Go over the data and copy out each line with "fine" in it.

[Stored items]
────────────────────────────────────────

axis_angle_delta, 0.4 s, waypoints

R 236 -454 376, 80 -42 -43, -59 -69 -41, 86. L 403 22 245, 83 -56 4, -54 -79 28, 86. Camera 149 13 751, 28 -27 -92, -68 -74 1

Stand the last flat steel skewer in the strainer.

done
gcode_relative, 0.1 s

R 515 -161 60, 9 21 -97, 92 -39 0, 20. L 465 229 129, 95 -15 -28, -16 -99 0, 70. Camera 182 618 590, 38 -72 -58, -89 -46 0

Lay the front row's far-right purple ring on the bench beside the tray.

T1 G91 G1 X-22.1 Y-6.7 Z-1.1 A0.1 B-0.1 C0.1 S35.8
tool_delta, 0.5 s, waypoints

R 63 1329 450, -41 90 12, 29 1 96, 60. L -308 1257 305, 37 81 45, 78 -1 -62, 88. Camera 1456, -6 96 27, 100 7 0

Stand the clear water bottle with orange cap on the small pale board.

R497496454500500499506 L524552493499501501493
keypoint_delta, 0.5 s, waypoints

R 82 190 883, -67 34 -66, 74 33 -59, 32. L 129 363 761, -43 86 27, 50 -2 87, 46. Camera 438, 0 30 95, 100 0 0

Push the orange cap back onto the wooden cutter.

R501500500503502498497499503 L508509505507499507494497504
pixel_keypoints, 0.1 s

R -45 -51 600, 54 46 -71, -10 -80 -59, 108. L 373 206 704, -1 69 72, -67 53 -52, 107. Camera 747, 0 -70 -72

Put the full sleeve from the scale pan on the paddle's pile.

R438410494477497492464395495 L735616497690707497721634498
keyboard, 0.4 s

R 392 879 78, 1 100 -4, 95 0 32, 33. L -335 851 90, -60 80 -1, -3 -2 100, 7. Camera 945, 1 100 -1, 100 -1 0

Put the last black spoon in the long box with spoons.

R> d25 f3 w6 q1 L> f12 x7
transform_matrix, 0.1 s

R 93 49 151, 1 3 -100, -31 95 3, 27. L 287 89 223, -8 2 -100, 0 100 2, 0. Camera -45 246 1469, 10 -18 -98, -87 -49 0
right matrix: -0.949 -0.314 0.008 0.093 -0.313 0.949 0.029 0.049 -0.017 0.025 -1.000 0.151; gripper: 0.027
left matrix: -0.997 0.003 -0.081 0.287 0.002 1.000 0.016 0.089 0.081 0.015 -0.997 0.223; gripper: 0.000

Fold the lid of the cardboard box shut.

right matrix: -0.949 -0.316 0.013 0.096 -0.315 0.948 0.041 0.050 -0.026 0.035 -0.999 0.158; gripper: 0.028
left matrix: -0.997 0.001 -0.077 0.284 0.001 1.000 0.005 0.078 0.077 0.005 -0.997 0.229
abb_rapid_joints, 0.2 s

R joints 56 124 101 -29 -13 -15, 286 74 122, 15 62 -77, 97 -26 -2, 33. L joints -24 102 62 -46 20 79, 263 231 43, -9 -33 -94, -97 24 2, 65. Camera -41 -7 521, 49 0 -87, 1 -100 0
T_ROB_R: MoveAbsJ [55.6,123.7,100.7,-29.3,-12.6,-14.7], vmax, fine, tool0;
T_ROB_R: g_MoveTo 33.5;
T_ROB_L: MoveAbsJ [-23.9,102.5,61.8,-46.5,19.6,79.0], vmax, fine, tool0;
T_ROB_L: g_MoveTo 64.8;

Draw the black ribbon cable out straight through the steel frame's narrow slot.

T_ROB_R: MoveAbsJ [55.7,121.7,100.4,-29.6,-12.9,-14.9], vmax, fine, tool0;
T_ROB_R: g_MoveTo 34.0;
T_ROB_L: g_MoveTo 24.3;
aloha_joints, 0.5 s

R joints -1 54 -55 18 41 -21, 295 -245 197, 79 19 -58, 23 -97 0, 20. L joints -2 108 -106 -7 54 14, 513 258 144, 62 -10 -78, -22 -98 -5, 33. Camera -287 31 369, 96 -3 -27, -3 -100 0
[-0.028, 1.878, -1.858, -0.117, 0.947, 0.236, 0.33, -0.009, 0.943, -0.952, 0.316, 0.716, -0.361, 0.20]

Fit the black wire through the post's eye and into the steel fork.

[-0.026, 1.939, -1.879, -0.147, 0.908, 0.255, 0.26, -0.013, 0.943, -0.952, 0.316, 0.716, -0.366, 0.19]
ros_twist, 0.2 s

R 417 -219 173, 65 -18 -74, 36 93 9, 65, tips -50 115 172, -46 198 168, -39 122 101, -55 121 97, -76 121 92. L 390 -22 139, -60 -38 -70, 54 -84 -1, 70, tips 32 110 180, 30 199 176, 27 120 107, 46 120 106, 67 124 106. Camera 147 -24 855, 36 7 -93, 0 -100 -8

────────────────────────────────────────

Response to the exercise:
T_ROB_R: MoveAbsJ [55.6,123.7,100.7,-29.3,-12.6,-14.7], vmax, fine, tool0;
T_ROB_L: MoveAbsJ [-23.9,102.5,61.8,-46.5,19.6,79.0], vmax, fine, tool0;
T_ROB_R: MoveAbsJ [55.7,121.7,100.4,-29.6,-12.9,-14.9], vmax, fine, tool0;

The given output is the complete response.